2 killed in Alabama UPS shooting were supervisors

KIM CHANDLER
Associated Press

BIRMINGHAM, Ala. (AP) — The fiancee of one of two UPS supervisors who police say were slain by a fired employee said Wednesday her boyfriend had expressed sympathy for the man over the dismissal but didn’t fear him.

Brian Callans, 46, wasn’t pleased when he found out the shipping company planned to fire 45-year-old Kerry Joe Tesney, partly because the man had a family to support, said Erica Carmichael, who was engaged to Callans.

“He told me, ‘I’m not happy about it, Erica. The guy has been with the company a long time. That’s a huge change in somebody’s life,'” Carmichael said.

UPS identified Callans, a business manager from Birmingham and driver supervisor Doug Hutcheson, 33, of Odenville, as the victims in the shooting at a package-sorting center on Tuesday. Callans had worked for the shipping giant for 26 years, and Hutcheson since 1999.

Police previously identified the men’s killer as Kerry Joe Tesney, 45, of Trussville. The driver had been with UPS for 21 years but had been fired recently, authorities said in a statement Wednesday.

Callans and Hutcheson, a married father of young twin boys, were shot to death in an office a day after Tesney received his termination notice, authorities said. Callans was originally supposed to be off on Tuesday but had gone to the office anyway, Carmichael said.

Carmichael described the two victims as being close friends — a family photo posted on social media shows the two together at Hutcheson’s wedding in 2003. Hutcheson helped Callans remodel his house, she said, and Callans wanted to see Hutcheson move up in the company.

“Brian started from the bottom at UPS and worked diligently up,” said Carmichael. “He felt for his co-workers. He wanted them first.”

Hutcheson’s wife, Tiffany Hutcheson, said she is trying to figure out the best way to explain to their 4-year-old twin boys, Braddock and Sawyer, that their father isn’t coming home again.

“What do you tell a 4-year-old? They get the bad-guy concept. ‘A bad guy took Daddy away,'” she said, adding that her sons worshipped their father, who was their baseball coach.

Hutcheson said her husband was voted class clown at their high school and was the life of the party. He went to work for UPS straight after graduation.

She said there were warning signs before the shooting, but she declined to elaborate. She said she assumed Tesney was involved as soon as she heard there was an incident at the package-sorting facility. Her husband, like Callans, felt sorry for Tesney after he was fired, knowing Tesney had two daughters at home, she said.

Authorities said Tesney entered his former workplace and began shooting, killing the two supervisors before taking his own life.

Police said Tesney got final notice of his firing a day earlier but walked in wearing his uniform. The company said the man apparently evaded security by entering through a truck bay that normally isn’t used by pedestrians at the rear of the building.

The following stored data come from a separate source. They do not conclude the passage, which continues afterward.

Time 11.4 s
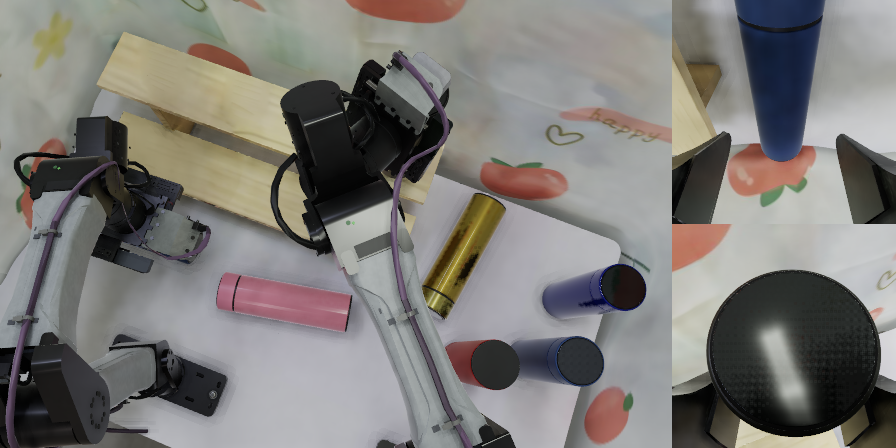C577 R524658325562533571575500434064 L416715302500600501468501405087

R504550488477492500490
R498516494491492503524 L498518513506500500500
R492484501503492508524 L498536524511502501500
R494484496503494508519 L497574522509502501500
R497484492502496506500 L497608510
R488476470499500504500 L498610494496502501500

The toll may have been worse if 80 or so drivers had not already departed, officials said.

“It was a relatively small crew that was remaining,” UPS spokesman Steve Gaut, a spokesman for the shipping company.

Tesney’s pastor, Bill Wilks of NorthPark Baptist Church in Trussville, said the man had been troubled over his work and financial situation.

Officials haven’t said what prompted Tesney’s dismissal or might have generated workplace tension.

But documents in a court case show Callans was involved in a dispute over a missing radiator after an automotive company sued UPS and Tesney, alleging Tesney wrongly took the part while making a package pickup in 2010.

HESCO Inc. filed suit in 2010 claiming Tesney had wrongly picked up a $4,000 radiator for shipment either intentionally or by mistake. The lawsuit went on for three years before a judge ruled in favor of Tesney and UPS on Sept. 23, 2013, exactly a year before the shooting.

A brief filed by HESCO said Tesney gave differing accounts of what happened to the radiator. Tesney told the owner of the company he took it by accident, but Tesney told a manager that he had used it as a “tray” to carry items to his truck.

Callans — whose last name was spelled “Callens” in the court document — “accepted responsibility for the missing radiator,” said the document.

HESCO attorney Jud Stanford declined comment. It wasn’t immediately clear whether the lawsuit played any role in Tesney’s firing.